ACTING DIRECTOR VOUGHT: I think that optimism and the ingenuity and the opportunity that can be unleashed in the economy is reflected in a 3 percent economic growth assumption that —
Q Not over three — the 4 and 5 percent he projected, you would concede we’re likely not to reach 4 or 5 percent this year as he projected?
ACTING DIRECTOR VOUGHT: That’s what we — we propose 3 percent in this budget. We believe that there is a lot that can be done in the economy if we remove the shackles of Washington, D.C. And I think the President has long been optimistic on that front because he believes in the American people.
Q Thank you.
Q So, fourth year in the administration. You’ve done this before. What are the major shifts with this budget, specifically compared to what you did, let’s say, last year or two years ago?
ACTING DIRECTOR VOUGHT: It’s very similar to years past, particularly last year’s budget and the years before.

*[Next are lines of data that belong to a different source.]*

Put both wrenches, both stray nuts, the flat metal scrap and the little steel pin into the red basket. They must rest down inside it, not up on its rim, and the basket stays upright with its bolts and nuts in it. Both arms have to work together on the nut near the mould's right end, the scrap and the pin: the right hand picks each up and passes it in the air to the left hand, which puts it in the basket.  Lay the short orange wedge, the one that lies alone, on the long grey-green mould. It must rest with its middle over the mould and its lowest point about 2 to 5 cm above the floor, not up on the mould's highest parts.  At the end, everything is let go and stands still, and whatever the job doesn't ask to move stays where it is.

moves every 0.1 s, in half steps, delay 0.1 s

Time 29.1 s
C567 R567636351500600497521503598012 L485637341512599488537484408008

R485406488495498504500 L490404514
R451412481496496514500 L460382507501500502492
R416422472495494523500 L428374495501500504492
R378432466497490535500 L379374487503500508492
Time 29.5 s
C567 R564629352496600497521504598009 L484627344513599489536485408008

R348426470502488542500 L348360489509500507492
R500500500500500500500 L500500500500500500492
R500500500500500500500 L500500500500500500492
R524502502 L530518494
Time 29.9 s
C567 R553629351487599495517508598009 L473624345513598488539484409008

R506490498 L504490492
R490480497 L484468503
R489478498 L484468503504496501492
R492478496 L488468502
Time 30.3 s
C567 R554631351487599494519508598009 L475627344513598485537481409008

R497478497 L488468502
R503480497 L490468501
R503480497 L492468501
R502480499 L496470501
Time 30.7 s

One of the major shifts that’s already been reported on is Yucca Mountain; that is a change. There is the presence of a view that we need to end this belief that a permanent site is going to be housed at Yucca Mountain if the state where it exists is not supportive of it politically. And so we’re proposing to consider alternatives. We’re proposing interim storage. These are all things that we want to consider to get the site — the waste off of sites across the country. But in terms of Yucca, that is a change.
The NASA budget is a higher level, and that reflects the initial cost of getting to the Moon and then to Mars and beyond. So — and there’s also a block grant for the education spending that takes about 30 different programs and consolidates them into a $19.4 billion education block grant. That is a new proposal. It is basically at the enacted level from fiscal year ’20. Once you subtract programs that we’ve long proposed to eliminate — like the 21st Century Learning Center program, which you look at the people who are on the program and they don’t really actually increase their proficiency in math or reading.